In the first step, the output conductances,  $G_{out}$  are computed. Since their values depend on the topology of the nonlinear driver and timestep resolution of the analysis,  $G_{out}$  values can be computed for each driver in the library. Then the variational reduced order modeling algorithm creates the macromodel of the effective linear load  $Y_r^{lin}(s) = G_r^{lin}(w) + sC_r^{lin}(w)$ . These matrices can be used to create a subcircuit description or they can be directly stamped into a nonlinear system. However, as we pointed out in the previous section, they do not guarantee passivity and therefore may cause divergence in solution.

To extract the frequency domain behavior of the linear macromodels, it is more efficient to apply a transformation to obtain a pole/residue description. The impedance matrix for the effective linear load,  $Z_r^{lin}(s)$  is

$$\boldsymbol{Z}^{lin}(s) = [v_i(s)/I_j(s)] = [Z_{ij}^{lin}(s)]$$
(13)

The numerical procedures to obtain the effective impedance macromodel are summarized below:

$$Z_{ij}^{lin}(s) = e_i^T (G_r^{lin} + s C_r^{lin})^{-1} e_j \qquad i, j = 1...N_p \qquad (14)$$

$$(Y_r^{lin})^{-1} = (I - sT^{lin})^{-1} (G_r^{lin})^{-1}$$
(15)

$$T^{lin} = -(G_r^{lin})^{-1} C_r^{lin} = SDS^{-1}$$
(16)

$$Z_{ij}^{lin}(s) = e_i^T (I - sSDS^{-1}) (G_r^{lin})^{-1} e_j$$
(17)

$$Z_{ij}^{lin}(s) = e_i^T S(I - sD) S^{-1} (G_r^{lin})^{-1} e_j$$
(18)

$$\mu_{ij} = \boldsymbol{e}_i^T \boldsymbol{S} \qquad \upsilon_{ij} = \boldsymbol{S}^{-1} (\boldsymbol{G}_r^{lin})^{-1} \boldsymbol{e}_j \qquad d_{kk} = \boldsymbol{e}_k^T \boldsymbol{D} \boldsymbol{e}_k \quad (19)$$

2

$$Z_{ij}^{inn}(s) = \sum_{k=1}^{N} (\mu_{ijk} v_{ijk}) / (1 - sd_{kk}) \qquad i, j = 1 \dots N_p (20)$$

Since the matrices for the reduced order model are relatively smaller than those of the original system, the steps above are not very expensive. Furthermore, eigen-decomposition of  $T^{lin}$  is done only once and reused for each entry in  $Z^{lin}$ .

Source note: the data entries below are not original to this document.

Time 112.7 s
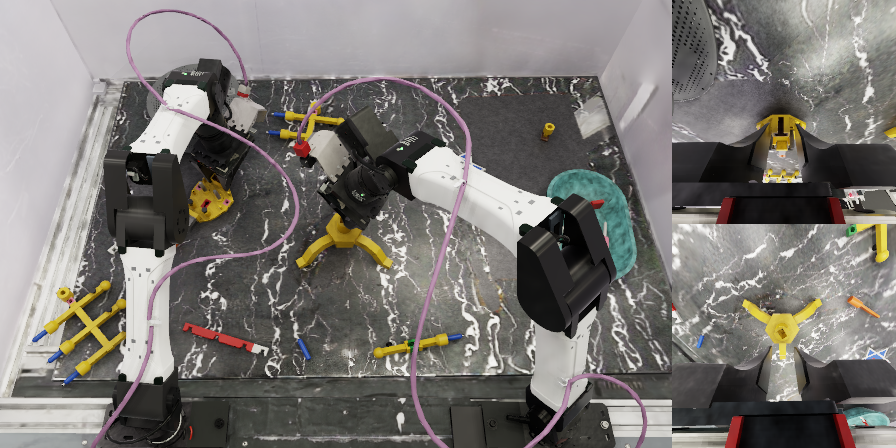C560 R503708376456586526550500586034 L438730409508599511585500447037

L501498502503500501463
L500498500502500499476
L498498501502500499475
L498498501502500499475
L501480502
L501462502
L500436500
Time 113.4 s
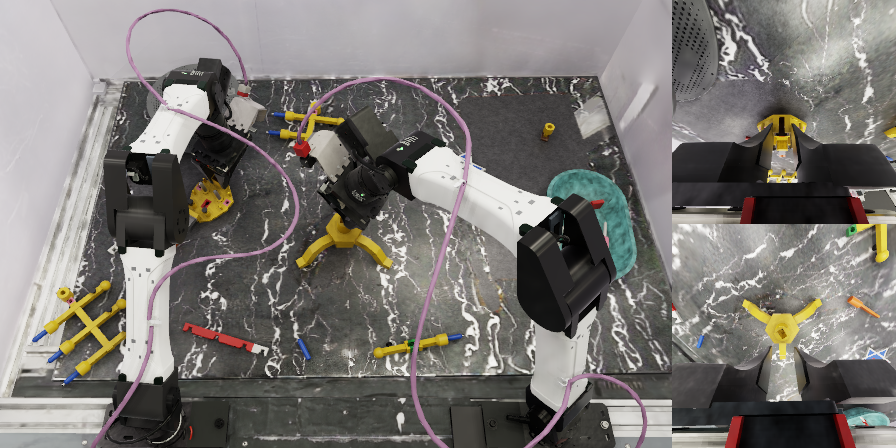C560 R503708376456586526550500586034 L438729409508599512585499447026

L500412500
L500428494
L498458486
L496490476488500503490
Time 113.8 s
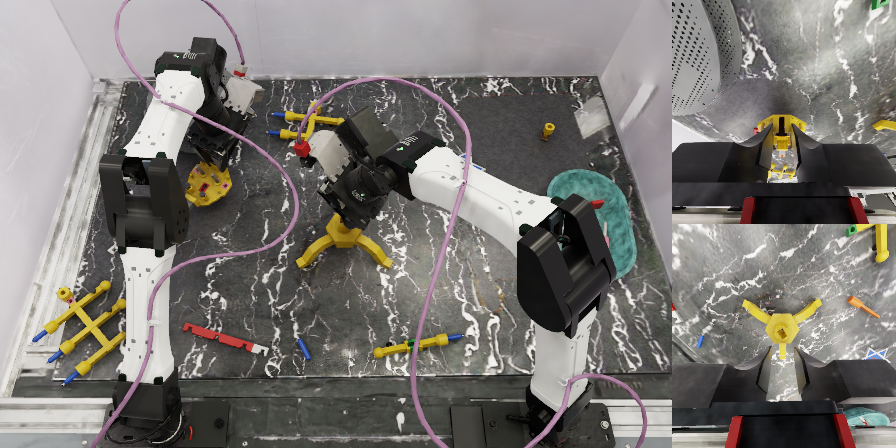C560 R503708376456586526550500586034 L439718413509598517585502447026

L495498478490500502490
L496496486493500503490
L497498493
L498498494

The real advantage of a pole/residue transformation is the ability to conduct practical strategies to avoid macromodel instability. Macromodel instability manifests itself with positive poles in the pole/residue representation. The poles with positive real parts are mainly due to the high frequency components, near-singularities, approximation error and ill-conditioned numerical computations. With very small residues, they generally do not possess significant information on the system behavior. The following practical two-step strategy is very effective for filtering such unstable modes. The first step eliminates the real positive poles and the second step adjusts the stable residues with a common multiplier factor,  $\beta$ , in order to match the dc (first moment) behavior of the original system.

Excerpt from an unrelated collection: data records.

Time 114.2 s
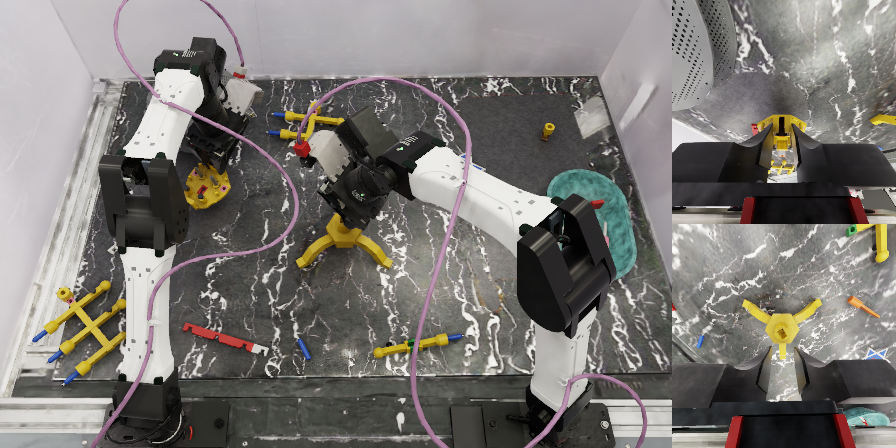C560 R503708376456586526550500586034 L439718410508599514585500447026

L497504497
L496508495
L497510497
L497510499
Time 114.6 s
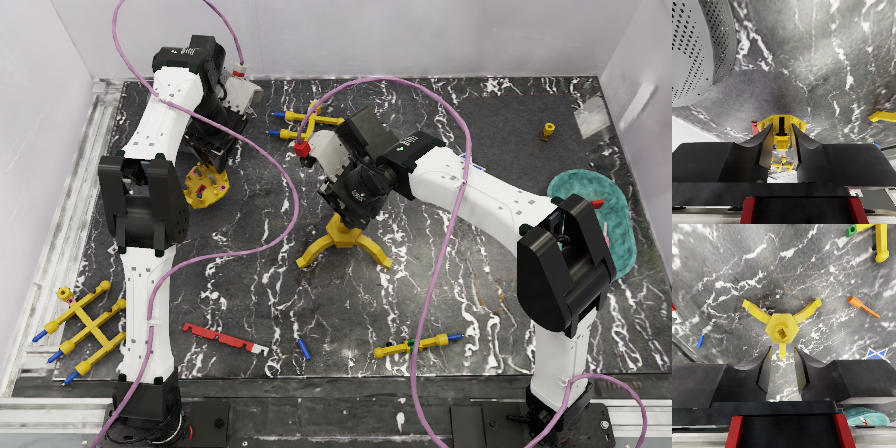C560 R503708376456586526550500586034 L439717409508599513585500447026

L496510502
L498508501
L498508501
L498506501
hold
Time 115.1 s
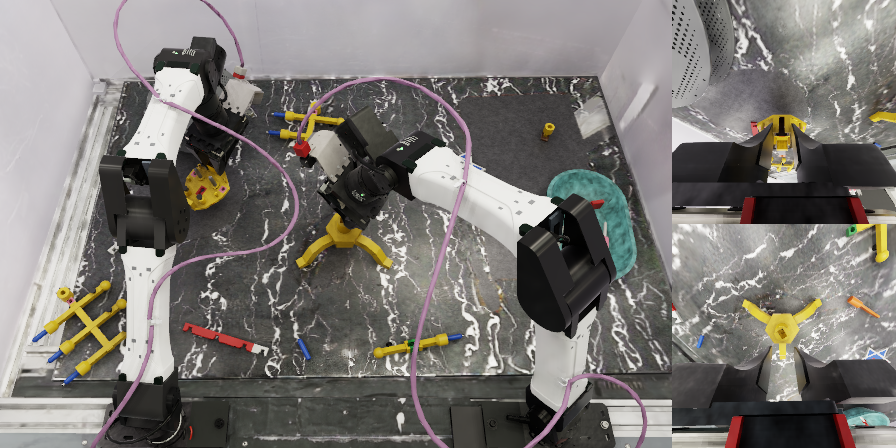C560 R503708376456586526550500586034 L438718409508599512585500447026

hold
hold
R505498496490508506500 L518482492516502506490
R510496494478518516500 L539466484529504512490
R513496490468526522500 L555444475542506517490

$$Z_{ij}^{lin}(s) = \sum_{Re(p_k) \le 0} r_k / (s - p_k) + \sum_{Re(p_k) > 0} r_k / (s - p_k)$$
(21)

$$Z_{ij}^{lin,stable}(s) = \sum_{Re(p_k) \le 0} \hat{r}_k / (s - p_k) \qquad \hat{r}_k = r_k \beta \quad (22)$$

$$\beta = (\sum_{k} r_{k} / p_{k}) / (\sum_{Re(p_{k}) \le 0} r_{k} / p_{k})$$
(23)

This simple procedure captures the dominant modes and removes instability that may be caused by the variational modeling. Using the corrected stable reduced order models in pole/residue form (22), we may conduct the time-domain simulation with TETA.

The flow of creating variational reduced order models is depicted in Table 1. For more technical details and an alternative approach, the reader can refer to [9]. Next, we discuss about the application of analysis of path delay variability.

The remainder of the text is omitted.